Я даю ему прикурить. Он прислоняет веник к стене и говорит:

 Вот когда-то ездил я, как сказать, на спальных прямого сообщения, на международных, одним словом Так там этого интуриста полно было. Да-а!..  Он выпускает в окно струйку дыма.  Только, я вам скажу, тогда, как сказать, другой интурист был. Не то что эти

 Это студенты,  говорю я проводнику.  У нас учиться будут, в Киеве.

 А-а,  говорит он.  Понятно. Это, как сказать, другое дело  Он аккуратно гасит окурок и снова берется за веник.

Я возвращаюсь в купе.

Иван уже наверху. Он лежит на своей полке и дремлет, приоткрыв рот, а Славко все так же опирается головой на сжатый кулак. Тодор отложил свои книги и смотрит в окно. Увидев меня, он что-то ищет в словаре и затем говорит:

 Товариш! Покажи мне колхоз.

Я смотрю вместе с ним в окно на золотую щетину жнивья, убегающую далеко к горизонту.

 Вот это колхоз,  говорю я ему.

 Где?  недоуменно спрашивает он.

 Вот это все.

 Вси́чко?  спрашивает он.

Я снова злюсь на себя за то, что не умею сказать того, что хочется, но тут в поле нашего зрения врывается село, и река, и стадо, пасущееся на лугу, и Тодор говорит:

 Колхоз?

 Да,  отвечаю я.

Тодор, видимо, удовлетворен. Поезд замедляет ход и гулко стучит по новому мосту. Сквозь размеренно мелькающие фермы видна река и торчащие из нее остатки старого моста  выщербленные бетонные опоры и скрученное в жгуты железо.

 Война,  качает толовой Тодор и вздыхает.

Поезд набирает скорость, и снова набегают и уносятся вдаль поля, леса и перелески. Хвостатые сороки сидят на телеграфных проводах, как нотные знаки на бесконечных линейках. Я укладываюсь, беру в руки книгу. Но читать почему-то не хочется. Вечереет. В вагоне тихо. Слышно, как Иван всхрапывает на своей полке. Тодор тоже укладывается и засыпает, свесив вниз короткопалую руку с искривленным мизинцем и мозолями на широкой ладони.

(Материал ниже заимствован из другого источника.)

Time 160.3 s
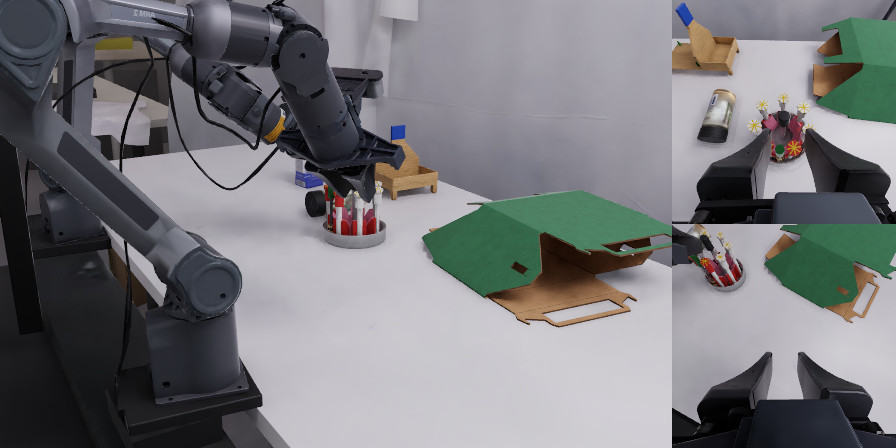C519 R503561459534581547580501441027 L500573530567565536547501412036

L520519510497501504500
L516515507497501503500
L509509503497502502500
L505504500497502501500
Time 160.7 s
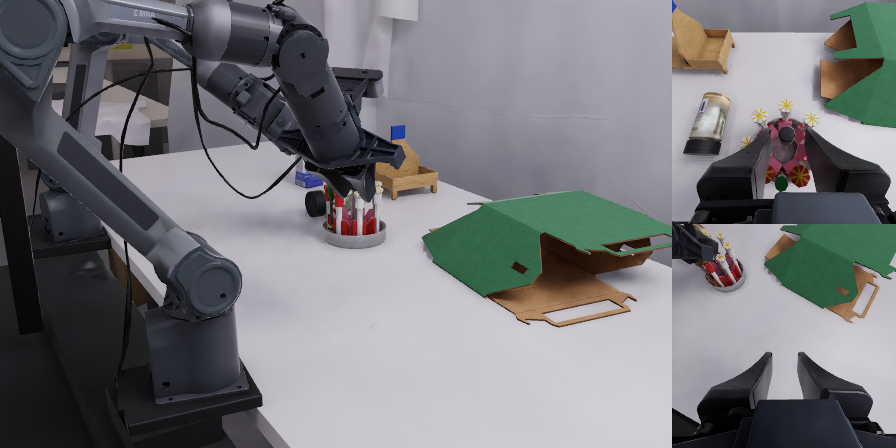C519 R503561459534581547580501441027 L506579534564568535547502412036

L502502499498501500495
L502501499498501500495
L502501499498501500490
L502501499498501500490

Просыпаюсь от толчка. В купе горит неяркий свет. За окном медленно плывут огни большой станции. Кажется, это Брянск.

 Товариш,  говорит Тодор,  чай

На столике дымятся четыре стакана. Иван и Славко сидят на нижней полке. Тодор снова роется в чемодане и вынимает большую коробку.

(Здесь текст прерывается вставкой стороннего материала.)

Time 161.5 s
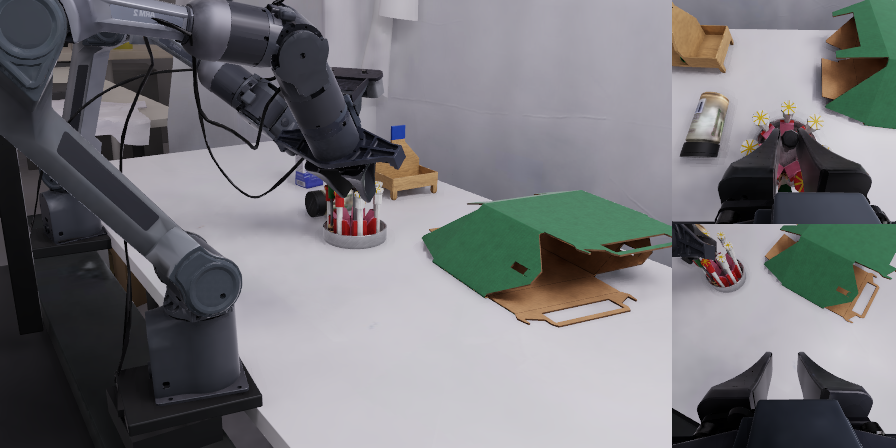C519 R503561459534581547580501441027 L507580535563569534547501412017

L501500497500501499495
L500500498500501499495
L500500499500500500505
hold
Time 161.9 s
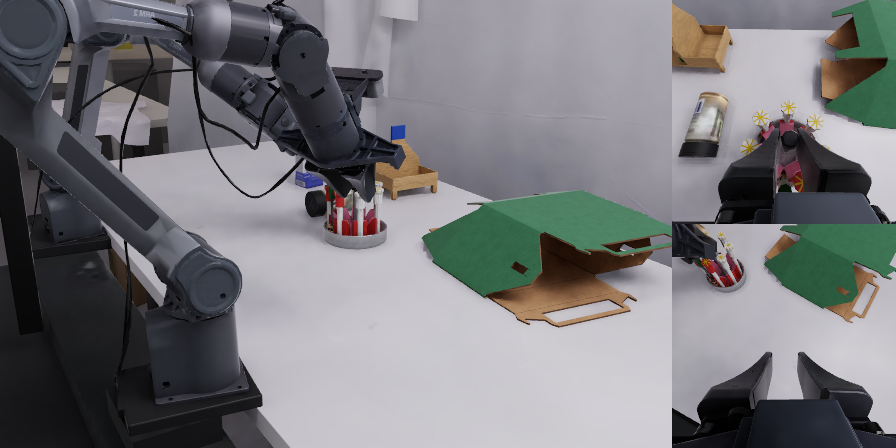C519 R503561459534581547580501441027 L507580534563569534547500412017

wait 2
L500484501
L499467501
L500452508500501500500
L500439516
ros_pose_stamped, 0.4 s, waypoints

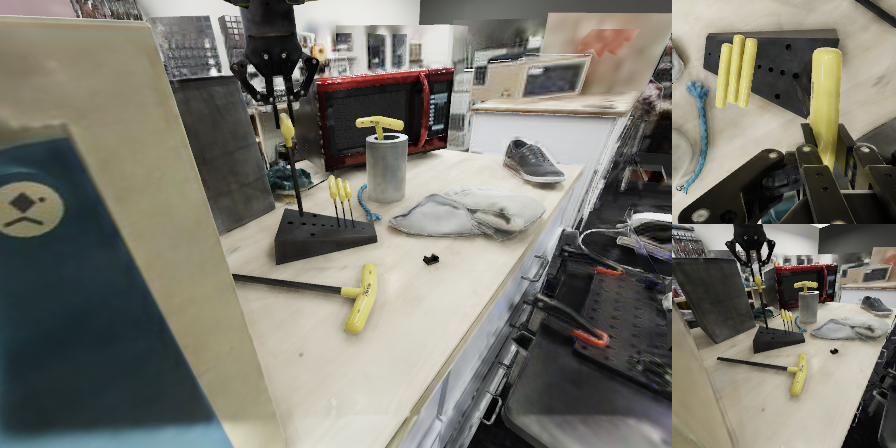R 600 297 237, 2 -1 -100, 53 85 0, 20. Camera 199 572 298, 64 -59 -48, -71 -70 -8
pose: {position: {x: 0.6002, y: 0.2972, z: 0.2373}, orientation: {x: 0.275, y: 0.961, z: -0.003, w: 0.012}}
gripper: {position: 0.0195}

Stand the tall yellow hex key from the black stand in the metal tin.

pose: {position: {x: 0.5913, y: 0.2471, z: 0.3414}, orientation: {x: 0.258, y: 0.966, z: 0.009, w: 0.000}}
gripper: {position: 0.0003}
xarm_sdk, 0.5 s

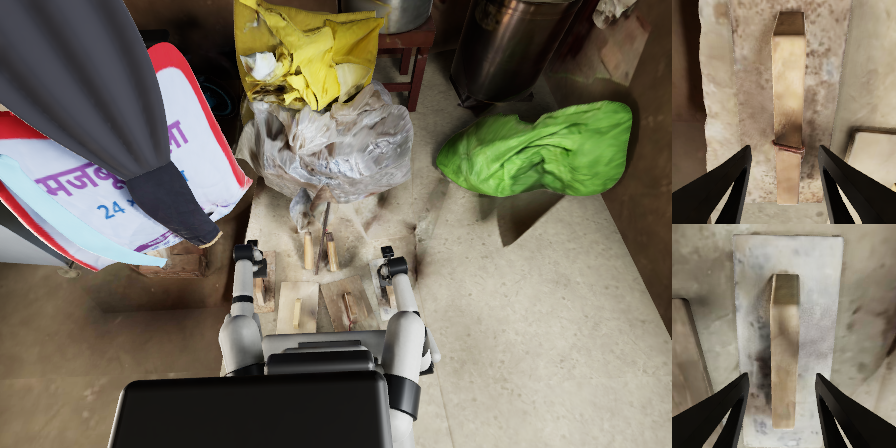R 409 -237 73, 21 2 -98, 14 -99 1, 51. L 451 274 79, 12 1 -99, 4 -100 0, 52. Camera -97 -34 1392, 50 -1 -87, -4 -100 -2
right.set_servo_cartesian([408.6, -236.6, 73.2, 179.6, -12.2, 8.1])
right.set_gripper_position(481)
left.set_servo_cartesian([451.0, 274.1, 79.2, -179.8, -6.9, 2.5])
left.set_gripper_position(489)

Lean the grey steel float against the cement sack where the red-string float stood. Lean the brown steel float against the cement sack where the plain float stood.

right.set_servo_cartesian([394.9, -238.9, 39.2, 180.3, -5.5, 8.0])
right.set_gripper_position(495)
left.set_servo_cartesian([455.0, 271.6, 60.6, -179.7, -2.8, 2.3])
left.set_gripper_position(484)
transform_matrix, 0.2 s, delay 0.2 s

 Товариш,  говорит он,  отечествен бисквит, пожалуйста  и протягивает мне открытую коробку.

Мы пьем чай, хрустя галетами. Поездной радист заводит свою музыку, но кто-то уже приглушил динамик, и звуки теперь доносятся издалека  кажется, будто поют рядом с поездом, там, в густой темноте осенней ночи. Славко достает из потертого портфеля тетрадь, карандаш и принимается за письмо. Он пишет, наклонив набок голову и высунув кончик языка, и от этого лицо его становится совсем детским.